第4話 ぬえ(下)

 蒸気船に飛び移ったセツは、船上を見回して目を細めた。

 爆発した動力部は、船の中央部より舳先側に設けられていた。そのためか、船尾側の損傷は比較的軽く済んだらしい。

 爆発の衝撃に積み荷が大きく崩れているものの、甲板に大穴が空いているとか、火の手が上がっているとか、そんな致命的な様子は見られない。

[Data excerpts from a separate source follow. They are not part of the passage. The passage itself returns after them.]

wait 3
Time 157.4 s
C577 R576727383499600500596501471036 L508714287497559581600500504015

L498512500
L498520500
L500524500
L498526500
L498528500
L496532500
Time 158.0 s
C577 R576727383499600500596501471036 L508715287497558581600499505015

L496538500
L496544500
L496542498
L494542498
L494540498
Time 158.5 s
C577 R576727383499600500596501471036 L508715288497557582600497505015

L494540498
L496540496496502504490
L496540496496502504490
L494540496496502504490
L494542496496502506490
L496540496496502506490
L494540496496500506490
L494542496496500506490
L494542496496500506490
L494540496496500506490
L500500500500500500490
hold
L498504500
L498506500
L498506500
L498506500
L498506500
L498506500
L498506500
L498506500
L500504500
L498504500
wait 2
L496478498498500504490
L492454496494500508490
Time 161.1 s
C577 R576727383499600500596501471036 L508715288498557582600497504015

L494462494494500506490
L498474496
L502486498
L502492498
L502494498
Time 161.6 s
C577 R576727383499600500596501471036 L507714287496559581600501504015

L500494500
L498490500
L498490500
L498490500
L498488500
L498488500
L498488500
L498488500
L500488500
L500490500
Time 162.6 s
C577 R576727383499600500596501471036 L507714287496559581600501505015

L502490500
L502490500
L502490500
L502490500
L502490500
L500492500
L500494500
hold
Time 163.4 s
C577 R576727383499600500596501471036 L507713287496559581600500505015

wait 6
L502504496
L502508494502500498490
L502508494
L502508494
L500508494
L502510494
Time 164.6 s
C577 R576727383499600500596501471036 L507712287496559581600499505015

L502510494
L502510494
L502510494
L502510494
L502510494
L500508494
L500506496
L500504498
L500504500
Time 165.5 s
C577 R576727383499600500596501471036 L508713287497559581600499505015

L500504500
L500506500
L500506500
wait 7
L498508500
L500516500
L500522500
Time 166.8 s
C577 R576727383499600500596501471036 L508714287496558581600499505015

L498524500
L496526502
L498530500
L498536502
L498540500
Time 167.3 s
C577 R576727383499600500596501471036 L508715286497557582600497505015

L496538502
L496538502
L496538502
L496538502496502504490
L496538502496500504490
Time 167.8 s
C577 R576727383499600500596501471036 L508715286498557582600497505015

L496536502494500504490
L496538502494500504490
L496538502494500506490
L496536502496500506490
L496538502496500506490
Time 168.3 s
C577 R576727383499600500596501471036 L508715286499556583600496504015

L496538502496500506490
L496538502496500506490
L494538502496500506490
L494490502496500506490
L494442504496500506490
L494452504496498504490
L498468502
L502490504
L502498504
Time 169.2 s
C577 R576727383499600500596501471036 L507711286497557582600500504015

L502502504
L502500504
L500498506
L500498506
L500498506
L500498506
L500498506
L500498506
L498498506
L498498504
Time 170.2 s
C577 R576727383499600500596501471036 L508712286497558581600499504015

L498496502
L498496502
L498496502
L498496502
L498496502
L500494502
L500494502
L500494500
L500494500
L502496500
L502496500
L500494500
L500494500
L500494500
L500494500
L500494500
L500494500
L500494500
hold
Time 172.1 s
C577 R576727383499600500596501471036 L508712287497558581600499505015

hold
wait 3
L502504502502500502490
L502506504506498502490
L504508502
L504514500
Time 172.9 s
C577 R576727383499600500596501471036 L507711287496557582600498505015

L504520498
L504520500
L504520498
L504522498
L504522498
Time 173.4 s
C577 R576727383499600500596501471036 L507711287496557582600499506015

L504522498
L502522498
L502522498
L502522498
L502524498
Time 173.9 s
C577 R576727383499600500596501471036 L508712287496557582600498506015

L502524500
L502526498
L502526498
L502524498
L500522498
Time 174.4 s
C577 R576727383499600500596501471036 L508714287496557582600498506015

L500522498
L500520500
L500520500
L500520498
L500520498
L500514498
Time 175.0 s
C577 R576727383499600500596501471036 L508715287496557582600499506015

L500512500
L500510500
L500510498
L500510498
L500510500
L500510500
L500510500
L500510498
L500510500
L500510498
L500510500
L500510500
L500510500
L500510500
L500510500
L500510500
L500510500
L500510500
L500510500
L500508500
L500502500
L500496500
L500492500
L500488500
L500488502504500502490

 舳先側で生じた火災により、煙が流れてくるが、それも大した量ではない。


 もっとも、そこかしこに倒れている船員達の姿や、嫌でも目に飛び込んでくる中央部の惨状を思えば、“ここなら安全”などと血迷った感想は抱けない。


「…………」


 思うところはあれど、言葉には出さない。

 その前に、やるべきことがある。


(倒れている船員に、ぱっと見、大きな怪我はないな)


 倒れている船員達に目を配ると、酷く出血していたり、手足が折れている様子はない。

 意識はあるようで、時折、苦しげな声が聞こえてくる。


「鬼気に当てられた、というのは確かみたいだな」


 先ほどから、わずかに体が重たい。

 その不快感に、セツは舌打ちをする。ただ、やはり手足が萎える感覚はない。


(体が慣れたか?)


 あるいは、陰陽師殿が何かしてくれているのか。

 何はともあれ好都合と、セツは近くにいるだろう鵺を探して視線を配り――


「見つけ、た……?」


 甲板中央部に捉えた姿に、眉をひそめた。

 左腕のない上半身だけの大猿のような何か。

 いや。体が縮んでいる。今は、もはやただの猿と変わらない大きさだった。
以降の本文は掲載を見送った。